Editorial: Tacoma teachers’ strike hurts students, sets terrible example

Esteban Diaz | Editorial Cartoonist
Esteban Diaz | Editorial Cartoonist

Teachers in Tacoma, Wash., have gone on strike over pay, class sizes and the handling of job transfers, causing 28,700 students to be unable to attend school since Sept. 12.

Unfortunately, teachers believed they were forced into a strike because of the district’s inability to form a contract the teachers would agree with, causing them to work without a contract from the start of the 2010-2011 school year.

Although teachers should be granted an agreeable contract with the school district, deciding to go on strike to achieve it is not the best way to fix the problem. In fact, being on strike is an illegal action in the state of Washington.

Pierce County Superior Court Judge Bryan Chushcoff has found the Tacoma teachers to be in violation of the state’s no-strike order and has ordered them to return to work immediately. Only 90 teachers out of the 1,900 on strike returned to work on Tuesday.

Obviously, they see their concerns as more important than students’ education.

With this decision, the entire Tacoma Public Schools must figure out ways to get students back in classes. No teachers means no one to educate students.
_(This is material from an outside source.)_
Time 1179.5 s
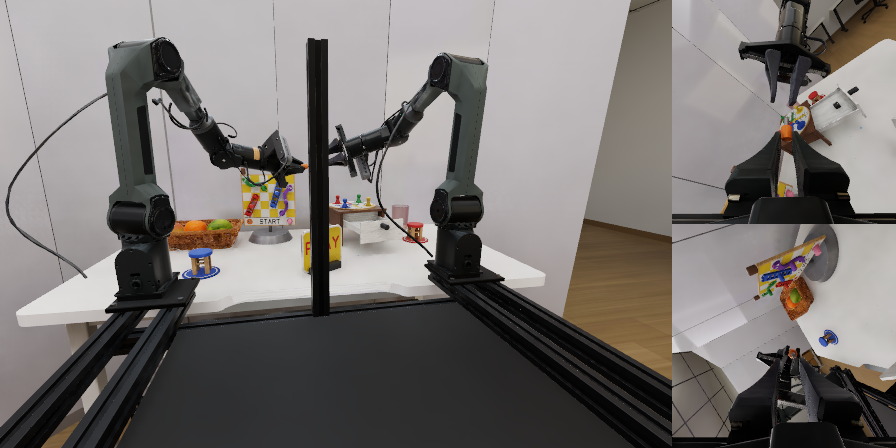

Teachers are role models , and the act of quitting to get what they want is not the best lesson to give students.

Yes, fighting for what you believe in is a good lesson to teach children, but the manner in which the Tacoma teachers are representing themselves teaches students that simply quitting is a viable solution.

Being on strike not only hurts the students, but also the parents. Most parents are at work throughout the day or have other things they need to do; if their children are at home rather than at school, parents must find a way to make sure they are taken care of, or transfer their children to different districts or even enroll them in online classes.

In a Tacoma newspaper, The News Tribune, Tacoma students said they wish they could get back to school soon.

“I would love to stay at Stadium [High School] and graduate, but I’m missing too much school right now,” 17-year-old junior Corey Joyner said. “It doesn’t make me feel good at all.”

Transferring students to other high schools is a difficult task for many families because many high schools in other school districts are full and cannot accept any more students. This forces parents to either enroll their children in a private school, such as, South Sound Christian School, where, according to The News Tribune article, they would pay anywhere from $2,926 to $7,410 per child.

The third option is to enroll their students in online classes, but the problem with these is that some of the classes are hybrids taught with teachers from the Tacoma Public Schools who are on strike.

For younger students, parents have struggled to find daycare options, as local daycares are rapidly filling with many kids who would normally be in school. Despite the best efforts from local nonprofit organizations, not every parent can find free childcare for his or her children.

Tacoma public school teachers ought to go back to work so that students can go back to school. They can keep trying to resolve problems with their contracts when they are not in class.

Causing students to miss classes for over a week hinders their education and burdens their families, and overall, it hurts the school district more than helps it.